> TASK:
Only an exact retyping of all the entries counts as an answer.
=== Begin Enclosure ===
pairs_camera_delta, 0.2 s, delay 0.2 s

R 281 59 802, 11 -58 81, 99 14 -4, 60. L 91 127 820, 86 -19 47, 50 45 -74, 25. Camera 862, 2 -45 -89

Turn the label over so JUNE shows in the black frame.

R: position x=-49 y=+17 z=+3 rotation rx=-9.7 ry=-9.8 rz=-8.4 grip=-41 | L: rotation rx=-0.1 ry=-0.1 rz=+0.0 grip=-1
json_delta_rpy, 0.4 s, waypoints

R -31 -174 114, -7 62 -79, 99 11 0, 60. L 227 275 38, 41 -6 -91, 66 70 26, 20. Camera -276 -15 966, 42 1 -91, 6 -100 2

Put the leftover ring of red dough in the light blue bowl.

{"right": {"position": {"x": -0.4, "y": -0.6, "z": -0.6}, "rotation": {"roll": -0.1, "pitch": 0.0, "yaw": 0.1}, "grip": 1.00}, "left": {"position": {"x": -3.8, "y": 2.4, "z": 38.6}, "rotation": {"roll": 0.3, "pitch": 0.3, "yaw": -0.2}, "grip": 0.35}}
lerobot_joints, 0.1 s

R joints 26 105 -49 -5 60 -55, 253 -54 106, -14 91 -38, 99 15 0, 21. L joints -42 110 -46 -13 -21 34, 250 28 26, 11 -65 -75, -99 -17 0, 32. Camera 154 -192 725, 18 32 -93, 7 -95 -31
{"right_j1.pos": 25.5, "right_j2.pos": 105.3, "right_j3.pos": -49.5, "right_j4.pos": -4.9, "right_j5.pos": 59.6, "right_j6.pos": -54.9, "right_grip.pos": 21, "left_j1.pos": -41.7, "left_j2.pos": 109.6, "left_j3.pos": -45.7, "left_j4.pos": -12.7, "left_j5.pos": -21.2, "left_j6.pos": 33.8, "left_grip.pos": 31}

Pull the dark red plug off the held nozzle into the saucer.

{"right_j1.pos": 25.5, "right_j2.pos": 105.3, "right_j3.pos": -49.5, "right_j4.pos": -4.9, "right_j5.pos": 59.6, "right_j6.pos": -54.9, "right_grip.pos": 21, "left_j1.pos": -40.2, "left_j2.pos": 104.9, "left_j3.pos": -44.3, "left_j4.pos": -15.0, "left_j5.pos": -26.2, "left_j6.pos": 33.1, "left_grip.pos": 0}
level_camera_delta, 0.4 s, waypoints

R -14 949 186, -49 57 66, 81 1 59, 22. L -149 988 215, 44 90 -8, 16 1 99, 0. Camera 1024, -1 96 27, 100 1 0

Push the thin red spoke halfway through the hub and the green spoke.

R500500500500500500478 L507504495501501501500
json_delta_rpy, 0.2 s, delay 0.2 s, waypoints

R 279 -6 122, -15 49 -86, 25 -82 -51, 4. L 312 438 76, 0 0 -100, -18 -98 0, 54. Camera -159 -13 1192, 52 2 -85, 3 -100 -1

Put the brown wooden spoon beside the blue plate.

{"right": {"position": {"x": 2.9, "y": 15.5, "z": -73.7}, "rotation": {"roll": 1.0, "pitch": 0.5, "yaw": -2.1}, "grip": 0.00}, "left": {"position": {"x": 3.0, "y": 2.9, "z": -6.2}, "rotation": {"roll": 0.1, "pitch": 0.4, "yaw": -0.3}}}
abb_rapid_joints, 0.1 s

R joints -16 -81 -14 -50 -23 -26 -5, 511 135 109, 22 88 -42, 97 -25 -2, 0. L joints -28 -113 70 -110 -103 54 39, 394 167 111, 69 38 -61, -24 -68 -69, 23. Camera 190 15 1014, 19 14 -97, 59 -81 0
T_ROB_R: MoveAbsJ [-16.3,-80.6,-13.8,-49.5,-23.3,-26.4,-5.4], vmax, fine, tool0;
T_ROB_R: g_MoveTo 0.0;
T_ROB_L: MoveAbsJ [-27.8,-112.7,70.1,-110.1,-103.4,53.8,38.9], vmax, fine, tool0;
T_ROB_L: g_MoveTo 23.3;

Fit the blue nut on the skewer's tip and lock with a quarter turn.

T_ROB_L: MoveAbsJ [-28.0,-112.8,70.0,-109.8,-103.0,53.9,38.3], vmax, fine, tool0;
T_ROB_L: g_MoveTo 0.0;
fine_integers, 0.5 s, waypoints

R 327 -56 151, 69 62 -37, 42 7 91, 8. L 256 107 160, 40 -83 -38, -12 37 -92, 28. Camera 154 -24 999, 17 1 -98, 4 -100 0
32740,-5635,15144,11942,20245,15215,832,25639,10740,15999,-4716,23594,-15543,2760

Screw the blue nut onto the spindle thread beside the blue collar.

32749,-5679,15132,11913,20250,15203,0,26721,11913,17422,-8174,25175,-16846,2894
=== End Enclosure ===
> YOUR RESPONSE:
pairs_camera_delta, 0.2 s, delay 0.2 s

R 281 59 802, 11 -58 81, 99 14 -4, 60. L 91 127 820, 86 -19 47, 50 45 -74, 25. Camera 862, 2 -45 -89

Turn the label over so JUNE shows in the black frame.

R: position x=-49 y=+17 z=+3 rotation rx=-9.7 ry=-9.8 rz=-8.4 grip=-41 | L: rotation rx=-0.1 ry=-0.1 rz=+0.0 grip=-1
json_delta_rpy, 0.4 s, waypoints

R -31 -174 114, -7 62 -79, 99 11 0, 60. L 227 275 38, 41 -6 -91, 66 70 26, 20. Camera -276 -15 966, 42 1 -91, 6 -100 2

Put the leftover ring of red dough in the light blue bowl.

{"right": {"position": {"x": -0.4, "y": -0.6, "z": -0.6}, "rotation": {"roll": -0.1, "pitch": 0.0, "yaw": 0.1}, "grip": 1.00}, "left": {"position": {"x": -3.8, "y": 2.4, "z": 38.6}, "rotation": {"roll": 0.3, "pitch": 0.3, "yaw": -0.2}, "grip": 0.35}}
lerobot_joints, 0.1 s

R joints 26 105 -49 -5 60 -55, 253 -54 106, -14 91 -38, 99 15 0, 21. L joints -42 110 -46 -13 -21 34, 250 28 26, 11 -65 -75, -99 -17 0, 32. Camera 154 -192 725, 18 32 -93, 7 -95 -31
{"right_j1.pos": 25.5, "right_j2.pos": 105.3, "right_j3.pos": -49.5, "right_j4.pos": -4.9, "right_j5.pos": 59.6, "right_j6.pos": -54.9, "right_grip.pos": 21, "left_j1.pos": -41.7, "left_j2.pos": 109.6, "left_j3.pos": -45.7, "left_j4.pos": -12.7, "left_j5.pos": -21.2, "left_j6.pos": 33.8, "left_grip.pos": 31}

Pull the dark red plug off the held nozzle into the saucer.

{"right_j1.pos": 25.5, "right_j2.pos": 105.3, "right_j3.pos": -49.5, "right_j4.pos": -4.9, "right_j5.pos": 59.6, "right_j6.pos": -54.9, "right_grip.pos": 21, "left_j1.pos": -40.2, "left_j2.pos": 104.9, "left_j3.pos": -44.3, "left_j4.pos": -15.0, "left_j5.pos": -26.2, "left_j6.pos": 33.1, "left_grip.pos": 0}
level_camera_delta, 0.4 s, waypoints

R -14 949 186, -49 57 66, 81 1 59, 22. L -149 988 215, 44 90 -8, 16 1 99, 0. Camera 1024, -1 96 27, 100 1 0

Push the thin red spoke halfway through the hub and the green spoke.

R500500500500500500478 L507504495501501501500
json_delta_rpy, 0.2 s, delay 0.2 s, waypoints

R 279 -6 122, -15 49 -86, 25 -82 -51, 4. L 312 438 76, 0 0 -100, -18 -98 0, 54. Camera -159 -13 1192, 52 2 -85, 3 -100 -1

Put the brown wooden spoon beside the blue plate.

{"right": {"position": {"x": 2.9, "y": 15.5, "z": -73.7}, "rotation": {"roll": 1.0, "pitch": 0.5, "yaw": -2.1}, "grip": 0.00}, "left": {"position": {"x": 3.0, "y": 2.9, "z": -6.2}, "rotation": {"roll": 0.1, "pitch": 0.4, "yaw": -0.3}}}
abb_rapid_joints, 0.1 s

R joints -16 -81 -14 -50 -23 -26 -5, 511 135 109, 22 88 -42, 97 -25 -2, 0. L joints -28 -113 70 -110 -103 54 39, 394 167 111, 69 38 -61, -24 -68 -69, 23. Camera 190 15 1014, 19 14 -97, 59 -81 0
T_ROB_R: MoveAbsJ [-16.3,-80.6,-13.8,-49.5,-23.3,-26.4,-5.4], vmax, fine, tool0;
T_ROB_R: g_MoveTo 0.0;
T_ROB_L: MoveAbsJ [-27.8,-112.7,70.1,-110.1,-103.4,53.8,38.9], vmax, fine, tool0;
T_ROB_L: g_MoveTo 23.3;

Fit the blue nut on the skewer's tip and lock with a quarter turn.

T_ROB_L: MoveAbsJ [-28.0,-112.8,70.0,-109.8,-103.0,53.9,38.3], vmax, fine, tool0;
T_ROB_L: g_MoveTo 0.0;
fine_integers, 0.5 s, waypoints

R 327 -56 151, 69 62 -37, 42 7 91, 8. L 256 107 160, 40 -83 -38, -12 37 -92, 28. Camera 154 -24 999, 17 1 -98, 4 -100 0
32740,-5635,15144,11942,20245,15215,832,25639,10740,15999,-4716,23594,-15543,2760

Screw the blue nut onto the spindle thread beside the blue collar.

32749,-5679,15132,11913,20250,15203,0,26721,11913,17422,-8174,25175,-16846,2894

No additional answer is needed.